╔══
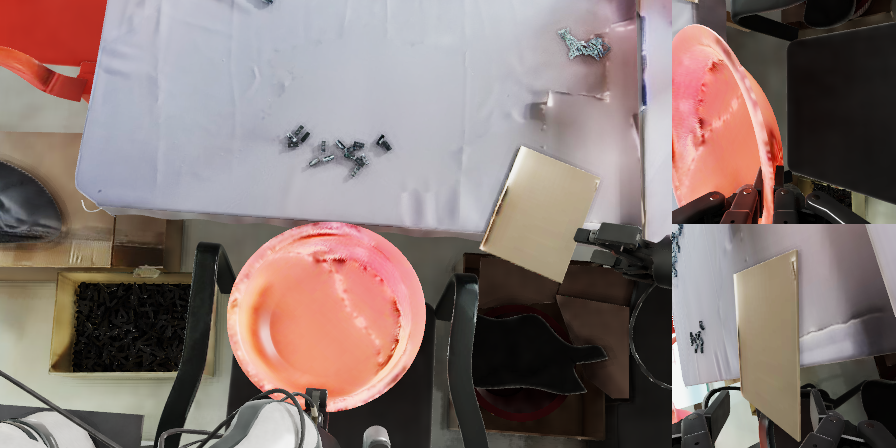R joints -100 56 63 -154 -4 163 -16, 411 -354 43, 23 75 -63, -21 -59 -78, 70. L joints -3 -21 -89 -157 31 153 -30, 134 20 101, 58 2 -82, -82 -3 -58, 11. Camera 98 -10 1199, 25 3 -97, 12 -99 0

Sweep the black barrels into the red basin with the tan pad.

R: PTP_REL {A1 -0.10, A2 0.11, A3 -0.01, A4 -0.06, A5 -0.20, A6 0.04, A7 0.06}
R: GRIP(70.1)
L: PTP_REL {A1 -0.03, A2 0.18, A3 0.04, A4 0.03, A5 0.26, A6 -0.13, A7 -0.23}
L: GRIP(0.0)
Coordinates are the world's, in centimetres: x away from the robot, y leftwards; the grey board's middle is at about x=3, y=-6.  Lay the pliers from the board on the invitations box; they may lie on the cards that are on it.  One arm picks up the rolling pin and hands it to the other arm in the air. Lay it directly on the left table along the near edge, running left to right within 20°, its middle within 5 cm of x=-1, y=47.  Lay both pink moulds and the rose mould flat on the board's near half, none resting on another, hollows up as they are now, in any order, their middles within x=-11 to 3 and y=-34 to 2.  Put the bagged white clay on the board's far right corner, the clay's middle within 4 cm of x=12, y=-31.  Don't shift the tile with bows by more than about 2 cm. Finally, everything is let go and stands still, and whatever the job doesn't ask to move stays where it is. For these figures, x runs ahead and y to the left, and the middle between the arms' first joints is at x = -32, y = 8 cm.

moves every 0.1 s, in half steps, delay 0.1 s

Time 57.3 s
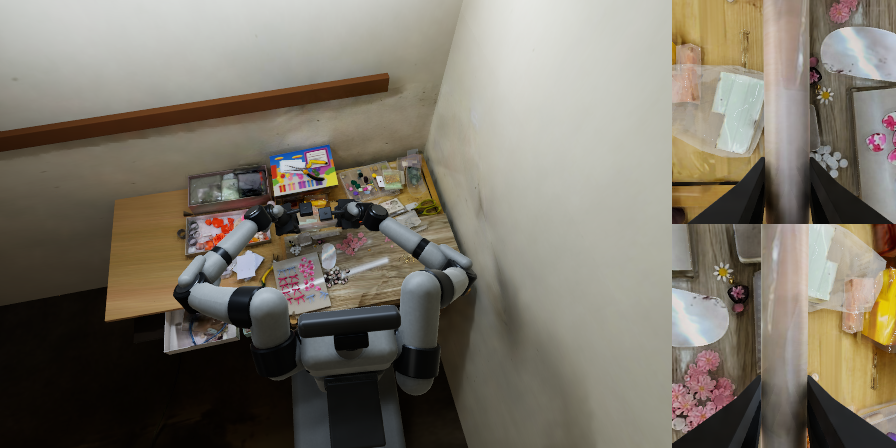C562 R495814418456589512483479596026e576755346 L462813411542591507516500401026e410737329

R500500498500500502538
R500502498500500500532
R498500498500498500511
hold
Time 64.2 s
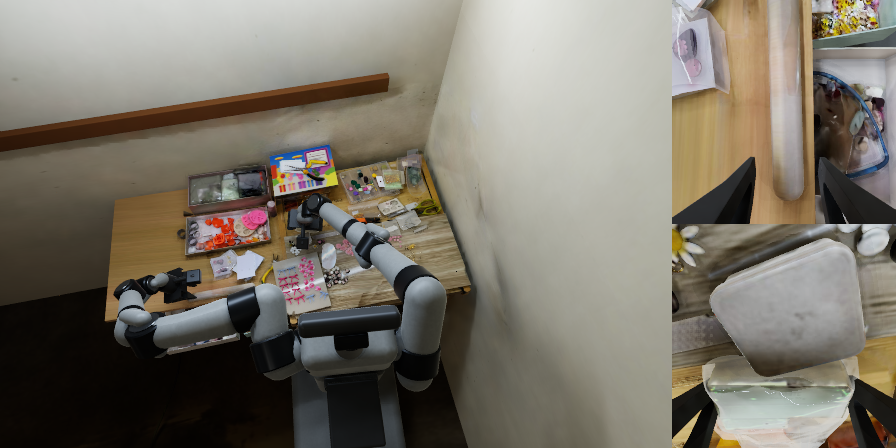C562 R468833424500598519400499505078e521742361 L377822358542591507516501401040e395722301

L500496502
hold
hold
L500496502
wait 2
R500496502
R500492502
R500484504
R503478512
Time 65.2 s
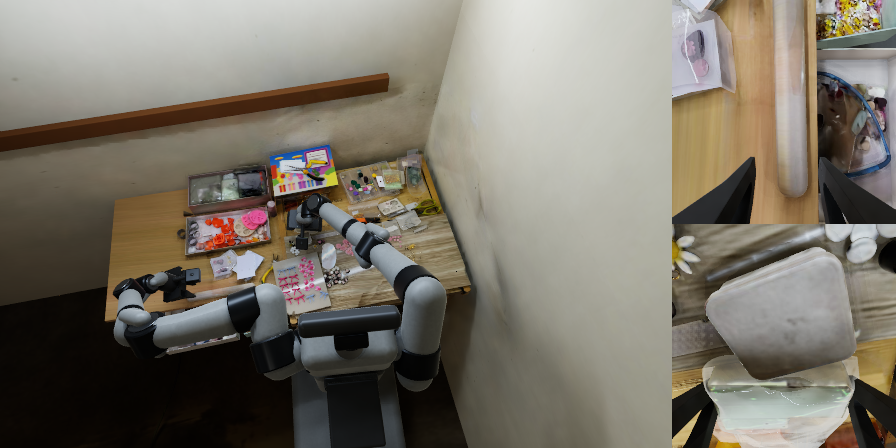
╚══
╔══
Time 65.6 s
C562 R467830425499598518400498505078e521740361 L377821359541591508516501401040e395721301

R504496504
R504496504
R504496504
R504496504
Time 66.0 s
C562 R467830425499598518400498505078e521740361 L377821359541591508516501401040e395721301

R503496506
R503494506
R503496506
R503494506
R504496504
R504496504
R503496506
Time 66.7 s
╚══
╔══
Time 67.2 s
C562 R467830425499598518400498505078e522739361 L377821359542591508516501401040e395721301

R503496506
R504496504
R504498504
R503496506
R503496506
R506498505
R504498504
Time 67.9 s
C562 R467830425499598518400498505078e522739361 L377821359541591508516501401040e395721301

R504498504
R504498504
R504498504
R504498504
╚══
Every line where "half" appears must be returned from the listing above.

Coordinates are the world's, in centimetres: x away from the robot, y leftwards; the grey board's middle is at about x=3, y=-6.  Lay the pliers from the board on the invitations box; they may lie on the cards that are on it.  One arm picks up the rolling pin and hands it to the other arm in the air. Lay it directly on the left table along the near edge, running left to right within 20°, its middle within 5 cm of x=-1, y=47.  Lay both pink moulds and the rose mould flat on the board's near half, none resting on another, hollows up as they are now, in any order, their middles within x=-11 to 3 and y=-34 to 2.  Put the bagged white clay on the board's far right corner, the clay's middle within 4 cm of x=12, y=-31.  Don't shift the tile with bows by more than about 2 cm. Finally, everything is let go and stands still, and whatever the job doesn't ask to move stays where it is. For these figures, x runs ahead and y to the left, and the middle between the arms' first joints is at x = -32, y = 8 cm.
moves every 0.1 s, in half steps, delay 0.1 s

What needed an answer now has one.